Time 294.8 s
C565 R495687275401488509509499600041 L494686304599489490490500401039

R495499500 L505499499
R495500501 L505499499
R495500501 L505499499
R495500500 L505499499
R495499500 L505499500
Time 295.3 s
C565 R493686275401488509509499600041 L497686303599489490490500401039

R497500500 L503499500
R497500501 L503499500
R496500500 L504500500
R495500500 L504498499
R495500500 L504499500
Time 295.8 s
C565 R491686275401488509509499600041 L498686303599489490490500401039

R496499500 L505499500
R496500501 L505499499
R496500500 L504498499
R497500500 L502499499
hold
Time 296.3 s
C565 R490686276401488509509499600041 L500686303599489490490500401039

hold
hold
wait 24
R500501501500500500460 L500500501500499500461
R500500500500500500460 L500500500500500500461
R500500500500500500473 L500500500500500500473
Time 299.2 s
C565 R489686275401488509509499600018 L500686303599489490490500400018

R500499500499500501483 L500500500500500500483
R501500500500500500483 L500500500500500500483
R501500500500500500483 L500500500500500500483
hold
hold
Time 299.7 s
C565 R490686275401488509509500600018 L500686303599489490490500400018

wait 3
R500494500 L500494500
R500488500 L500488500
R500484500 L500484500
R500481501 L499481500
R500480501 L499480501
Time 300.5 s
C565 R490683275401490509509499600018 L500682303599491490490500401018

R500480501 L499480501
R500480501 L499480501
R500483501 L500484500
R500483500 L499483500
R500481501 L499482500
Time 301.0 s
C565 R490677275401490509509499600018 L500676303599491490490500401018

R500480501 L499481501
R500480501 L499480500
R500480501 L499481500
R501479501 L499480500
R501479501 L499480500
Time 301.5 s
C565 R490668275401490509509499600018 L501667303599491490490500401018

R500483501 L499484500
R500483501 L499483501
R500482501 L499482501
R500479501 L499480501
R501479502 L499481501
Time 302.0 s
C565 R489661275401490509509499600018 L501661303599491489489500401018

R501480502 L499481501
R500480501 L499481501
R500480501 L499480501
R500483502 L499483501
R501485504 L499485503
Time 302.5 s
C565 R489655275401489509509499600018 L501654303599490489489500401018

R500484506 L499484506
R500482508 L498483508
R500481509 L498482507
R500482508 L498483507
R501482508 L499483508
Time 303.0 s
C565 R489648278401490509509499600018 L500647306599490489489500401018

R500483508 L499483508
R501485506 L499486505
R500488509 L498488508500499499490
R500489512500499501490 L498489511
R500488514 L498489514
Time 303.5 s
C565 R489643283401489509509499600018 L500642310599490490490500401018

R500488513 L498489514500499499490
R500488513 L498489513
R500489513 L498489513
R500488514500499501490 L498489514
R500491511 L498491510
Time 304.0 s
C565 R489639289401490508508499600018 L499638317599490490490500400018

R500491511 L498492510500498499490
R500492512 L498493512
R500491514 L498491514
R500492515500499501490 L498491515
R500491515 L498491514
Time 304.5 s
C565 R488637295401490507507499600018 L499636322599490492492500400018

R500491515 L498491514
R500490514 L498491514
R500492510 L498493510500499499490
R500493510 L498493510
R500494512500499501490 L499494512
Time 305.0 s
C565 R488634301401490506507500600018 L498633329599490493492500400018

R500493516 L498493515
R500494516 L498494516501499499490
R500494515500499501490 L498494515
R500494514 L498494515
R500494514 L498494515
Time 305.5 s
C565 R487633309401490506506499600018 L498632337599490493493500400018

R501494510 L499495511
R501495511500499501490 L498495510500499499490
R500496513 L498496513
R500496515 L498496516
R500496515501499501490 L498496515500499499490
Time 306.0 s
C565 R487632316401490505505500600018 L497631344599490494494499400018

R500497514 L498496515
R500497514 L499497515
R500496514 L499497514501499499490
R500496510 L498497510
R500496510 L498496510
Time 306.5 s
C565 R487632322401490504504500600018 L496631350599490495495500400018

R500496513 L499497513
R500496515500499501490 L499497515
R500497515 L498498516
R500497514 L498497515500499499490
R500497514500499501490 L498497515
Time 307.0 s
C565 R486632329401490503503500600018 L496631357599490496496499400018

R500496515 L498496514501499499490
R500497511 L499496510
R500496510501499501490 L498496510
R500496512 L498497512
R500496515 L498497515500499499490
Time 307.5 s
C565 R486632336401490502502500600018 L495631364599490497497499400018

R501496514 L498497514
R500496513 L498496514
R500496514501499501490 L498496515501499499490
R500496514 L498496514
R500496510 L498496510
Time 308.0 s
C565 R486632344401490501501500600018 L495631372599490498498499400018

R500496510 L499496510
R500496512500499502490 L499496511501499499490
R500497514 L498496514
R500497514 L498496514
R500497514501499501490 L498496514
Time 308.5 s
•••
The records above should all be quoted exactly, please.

Time 294.8 s
C565 R495687275401488509509499600041 L494686304599489490490500401039

R495499500 L505499499
R495500501 L505499499
R495500501 L505499499
R495500500 L505499499
R495499500 L505499500
Time 295.3 s
C565 R493686275401488509509499600041 L497686303599489490490500401039

R497500500 L503499500
R497500501 L503499500
R496500500 L504500500
R495500500 L504498499
R495500500 L504499500
Time 295.8 s
C565 R491686275401488509509499600041 L498686303599489490490500401039

R496499500 L505499500
R496500501 L505499499
R496500500 L504498499
R497500500 L502499499
hold
Time 296.3 s
C565 R490686276401488509509499600041 L500686303599489490490500401039

hold
hold
wait 24
R500501501500500500460 L500500501500499500461
R500500500500500500460 L500500500500500500461
R500500500500500500473 L500500500500500500473
Time 299.2 s
C565 R489686275401488509509499600018 L500686303599489490490500400018

R500499500499500501483 L500500500500500500483
R501500500500500500483 L500500500500500500483
R501500500500500500483 L500500500500500500483
hold
hold
Time 299.7 s
C565 R490686275401488509509500600018 L500686303599489490490500400018

wait 3
R500494500 L500494500
R500488500 L500488500
R500484500 L500484500
R500481501 L499481500
R500480501 L499480501
Time 300.5 s
C565 R490683275401490509509499600018 L500682303599491490490500401018

R500480501 L499480501
R500480501 L499480501
R500483501 L500484500
R500483500 L499483500
R500481501 L499482500
Time 301.0 s
C565 R490677275401490509509499600018 L500676303599491490490500401018

R500480501 L499481501
R500480501 L499480500
R500480501 L499481500
R501479501 L499480500
R501479501 L499480500
Time 301.5 s
C565 R490668275401490509509499600018 L501667303599491490490500401018

R500483501 L499484500
R500483501 L499483501
R500482501 L499482501
R500479501 L499480501
R501479502 L499481501
Time 302.0 s
C565 R489661275401490509509499600018 L501661303599491489489500401018

R501480502 L499481501
R500480501 L499481501
R500480501 L499480501
R500483502 L499483501
R501485504 L499485503
Time 302.5 s
C565 R489655275401489509509499600018 L501654303599490489489500401018

R500484506 L499484506
R500482508 L498483508
R500481509 L498482507
R500482508 L498483507
R501482508 L499483508
Time 303.0 s
C565 R489648278401490509509499600018 L500647306599490489489500401018

R500483508 L499483508
R501485506 L499486505
R500488509 L498488508500499499490
R500489512500499501490 L498489511
R500488514 L498489514
Time 303.5 s
C565 R489643283401489509509499600018 L500642310599490490490500401018

R500488513 L498489514500499499490
R500488513 L498489513
R500489513 L498489513
R500488514500499501490 L498489514
R500491511 L498491510
Time 304.0 s
C565 R489639289401490508508499600018 L499638317599490490490500400018

R500491511 L498492510500498499490
R500492512 L498493512
R500491514 L498491514
R500492515500499501490 L498491515
R500491515 L498491514
Time 304.5 s
C565 R488637295401490507507499600018 L499636322599490492492500400018

R500491515 L498491514
R500490514 L498491514
R500492510 L498493510500499499490
R500493510 L498493510
R500494512500499501490 L499494512
Time 305.0 s
C565 R488634301401490506507500600018 L498633329599490493492500400018

R500493516 L498493515
R500494516 L498494516501499499490
R500494515500499501490 L498494515
R500494514 L498494515
R500494514 L498494515
Time 305.5 s
C565 R487633309401490506506499600018 L498632337599490493493500400018

R501494510 L499495511
R501495511500499501490 L498495510500499499490
R500496513 L498496513
R500496515 L498496516
R500496515501499501490 L498496515500499499490
Time 306.0 s
C565 R487632316401490505505500600018 L497631344599490494494499400018

R500497514 L498496515
R500497514 L499497515
R500496514 L499497514501499499490
R500496510 L498497510
R500496510 L498496510
Time 306.5 s
C565 R487632322401490504504500600018 L496631350599490495495500400018

R500496513 L499497513
R500496515500499501490 L499497515
R500497515 L498498516
R500497514 L498497515500499499490
R500497514500499501490 L498497515
Time 307.0 s
C565 R486632329401490503503500600018 L496631357599490496496499400018

R500496515 L498496514501499499490
R500497511 L499496510
R500496510501499501490 L498496510
R500496512 L498497512
R500496515 L498497515500499499490
Time 307.5 s
C565 R486632336401490502502500600018 L495631364599490497497499400018

R501496514 L498497514
R500496513 L498496514
R500496514501499501490 L498496515501499499490
R500496514 L498496514
R500496510 L498496510
Time 308.0 s
C565 R486632344401490501501500600018 L495631372599490498498499400018

R500496510 L499496510
R500496512500499502490 L499496511501499499490
R500497514 L498496514
R500497514 L498496514
R500497514501499501490 L498496514
Time 308.5 s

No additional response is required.